Повисла пауза. Наконец Марджори нашла, о чем еще спросить:

— Я так полагаю, сейчас в Америке очень много делается на войну, верно?

Якобсен тоже так полагал, и в памяти его поплыли картины многочисленных оркестров, ораторов с мегафонами, патриотических транспарантов, улиц, ставших опасными из-за организованных ограблений на дорогах сборщиков пожертвований на Красный Крест. Ему было чересчур лень описывать все это, к тому же ничего она в этом не поймет.

— Мне бы хотелось суметь хоть что-нибудь сделать на войну, — пояснила Марджори, словно извиняясь. — Но приходится ухаживать за папой, а потом еще домашнее хозяйство, так что у меня, правду сказать, нет времени.

Якобсену показалось, что он уловил в ее словах формулу, предназначенную незнакомцам. Марджори явно хотела, чтобы в сознании людей мысли о ней утверждались бы ею самой. Фраза девушки о домашнем хозяйстве навеяла Якобсену воспоминание о покойной миссис Петертон, ее матери, привлекательной, мучительно бойкой женщине, страстно жаждавшей сиять в университетском обществе Оксфорда. Очень немного времени требовалось, чтобы узнать про ее родство с епископами и лучшими семействами графства, понять, что она охотится за львами духовного звания и вообще — сноб. У него на душе было спокойнее, что она умерла.

— А разве не станет ужасно, когда вообще не нужно будет ничего делать на войну? — заговорил Якобсен. — Когда наступит мир, людям просто нечего будет делать и не о чем думать.

— А я буду рада. Домашнее хозяйство вести окажется куда легче.

— Верно. Есть чем и утешиться.

Марджори настороженно глянула на гостя: она не любила, когда над нею подсмеивались. Вот ведь какой непримечательный человечек! Низенький, толстенький, с навощенными каштановыми усами и лбом, который пробившаяся лысина сделала беспредельно большим. Похож на того сорта мужчин, кому говорят: «Благодарю вас, я приму банкнотами по цене фунта серебра». Под глазами у него мешки и под подбородком мешки, а по выражению лица ни за что не угадаешь, о чем он сейчас думает. Марджори радовало, что она выше гостя ростом и могла смотреть на него сверху вниз.

Из дома вышел мистер Петертон с серой шалью на плечах и с шуршащей распахнутой «Таймс» в руках.

— Добра вам от утра и до утра, — крикнул он.
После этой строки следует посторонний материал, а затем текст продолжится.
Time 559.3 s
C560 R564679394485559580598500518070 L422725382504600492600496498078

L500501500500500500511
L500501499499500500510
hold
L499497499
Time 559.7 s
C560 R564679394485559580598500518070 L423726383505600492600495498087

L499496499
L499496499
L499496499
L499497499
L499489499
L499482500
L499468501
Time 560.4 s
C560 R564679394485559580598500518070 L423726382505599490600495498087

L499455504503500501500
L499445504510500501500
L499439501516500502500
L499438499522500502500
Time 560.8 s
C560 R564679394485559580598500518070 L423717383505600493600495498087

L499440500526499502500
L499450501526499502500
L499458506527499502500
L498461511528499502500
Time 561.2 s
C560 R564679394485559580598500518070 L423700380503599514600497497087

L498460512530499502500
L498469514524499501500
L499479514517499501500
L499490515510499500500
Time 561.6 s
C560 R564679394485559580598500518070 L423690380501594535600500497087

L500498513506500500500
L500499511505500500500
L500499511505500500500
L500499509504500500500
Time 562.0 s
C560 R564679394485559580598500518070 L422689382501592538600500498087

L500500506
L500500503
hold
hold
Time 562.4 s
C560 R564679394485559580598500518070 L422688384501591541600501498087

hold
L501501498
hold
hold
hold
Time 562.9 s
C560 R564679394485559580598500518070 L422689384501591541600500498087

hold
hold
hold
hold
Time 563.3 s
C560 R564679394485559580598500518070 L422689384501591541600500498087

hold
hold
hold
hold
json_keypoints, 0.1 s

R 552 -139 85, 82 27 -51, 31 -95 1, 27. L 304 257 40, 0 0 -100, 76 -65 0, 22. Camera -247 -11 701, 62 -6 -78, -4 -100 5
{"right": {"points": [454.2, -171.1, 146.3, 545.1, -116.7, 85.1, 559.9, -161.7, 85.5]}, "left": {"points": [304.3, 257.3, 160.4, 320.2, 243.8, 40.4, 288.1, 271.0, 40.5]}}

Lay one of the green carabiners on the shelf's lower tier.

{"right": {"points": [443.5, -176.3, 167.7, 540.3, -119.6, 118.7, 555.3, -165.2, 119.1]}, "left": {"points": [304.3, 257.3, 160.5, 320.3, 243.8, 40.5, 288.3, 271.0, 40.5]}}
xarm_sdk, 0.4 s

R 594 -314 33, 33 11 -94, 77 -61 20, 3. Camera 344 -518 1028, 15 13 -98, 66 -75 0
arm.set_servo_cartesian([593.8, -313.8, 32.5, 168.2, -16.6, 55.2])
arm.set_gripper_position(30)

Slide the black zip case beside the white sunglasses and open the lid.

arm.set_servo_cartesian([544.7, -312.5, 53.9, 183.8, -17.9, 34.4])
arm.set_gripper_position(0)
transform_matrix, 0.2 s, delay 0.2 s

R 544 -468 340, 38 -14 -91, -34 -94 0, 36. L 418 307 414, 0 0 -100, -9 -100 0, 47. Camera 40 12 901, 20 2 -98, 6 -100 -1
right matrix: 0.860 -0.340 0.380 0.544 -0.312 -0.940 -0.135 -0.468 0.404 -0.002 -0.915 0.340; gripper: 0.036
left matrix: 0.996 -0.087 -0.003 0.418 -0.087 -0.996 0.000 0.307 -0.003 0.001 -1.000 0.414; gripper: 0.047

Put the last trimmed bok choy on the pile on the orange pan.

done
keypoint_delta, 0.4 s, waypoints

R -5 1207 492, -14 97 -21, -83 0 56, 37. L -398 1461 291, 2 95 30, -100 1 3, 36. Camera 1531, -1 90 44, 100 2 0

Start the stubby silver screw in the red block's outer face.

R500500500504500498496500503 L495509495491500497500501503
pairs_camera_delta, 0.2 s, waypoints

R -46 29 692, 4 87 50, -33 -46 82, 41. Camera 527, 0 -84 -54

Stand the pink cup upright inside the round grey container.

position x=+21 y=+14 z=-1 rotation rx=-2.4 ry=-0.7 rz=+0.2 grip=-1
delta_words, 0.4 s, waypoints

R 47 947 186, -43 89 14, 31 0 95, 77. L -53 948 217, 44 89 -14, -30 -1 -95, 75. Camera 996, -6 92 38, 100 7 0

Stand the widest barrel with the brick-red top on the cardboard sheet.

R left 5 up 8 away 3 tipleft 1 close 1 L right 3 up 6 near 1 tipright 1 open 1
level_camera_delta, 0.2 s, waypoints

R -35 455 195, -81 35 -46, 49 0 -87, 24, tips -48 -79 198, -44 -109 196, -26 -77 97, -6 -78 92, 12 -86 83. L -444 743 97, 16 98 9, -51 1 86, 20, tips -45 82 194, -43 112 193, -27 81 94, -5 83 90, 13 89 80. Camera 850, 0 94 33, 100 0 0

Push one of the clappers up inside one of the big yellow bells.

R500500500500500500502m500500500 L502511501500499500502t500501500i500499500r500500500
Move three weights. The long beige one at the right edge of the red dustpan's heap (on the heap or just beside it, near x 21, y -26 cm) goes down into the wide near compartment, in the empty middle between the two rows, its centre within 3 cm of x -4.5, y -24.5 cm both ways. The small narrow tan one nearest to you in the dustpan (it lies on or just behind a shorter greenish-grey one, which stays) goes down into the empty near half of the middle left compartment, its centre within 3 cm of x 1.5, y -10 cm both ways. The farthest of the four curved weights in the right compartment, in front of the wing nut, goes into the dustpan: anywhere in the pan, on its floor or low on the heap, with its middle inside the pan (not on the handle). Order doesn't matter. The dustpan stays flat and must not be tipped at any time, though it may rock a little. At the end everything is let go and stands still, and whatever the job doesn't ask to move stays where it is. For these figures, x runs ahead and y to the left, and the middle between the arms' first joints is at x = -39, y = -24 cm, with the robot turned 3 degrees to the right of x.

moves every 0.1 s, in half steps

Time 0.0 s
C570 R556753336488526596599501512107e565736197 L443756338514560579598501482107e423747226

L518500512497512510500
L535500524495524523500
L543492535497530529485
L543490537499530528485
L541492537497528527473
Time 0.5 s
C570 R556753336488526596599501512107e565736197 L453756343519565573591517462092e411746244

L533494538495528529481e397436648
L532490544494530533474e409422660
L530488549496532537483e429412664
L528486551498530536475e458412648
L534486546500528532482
На шекспировскую сердечность этого приветствия Марджори ответила ледяным современным: «Привет». Ее отец всегда говорил: «Добра вам от утра и до утра» — вместо «Доброе утро», и всякий раз, буквально всякий день в ее жизни, это вызывало у нее непременное раздражение.

— В сегодняшней газете интереснейшая история напечатана, — сообщил мистер Петертон. — Молодой летчик рассказывает о воздушном бое. — И, пока они прохаживались взад-вперед по усыпанной гравием дорожке, прочел статью, занявшую на странице целых полторы колонки.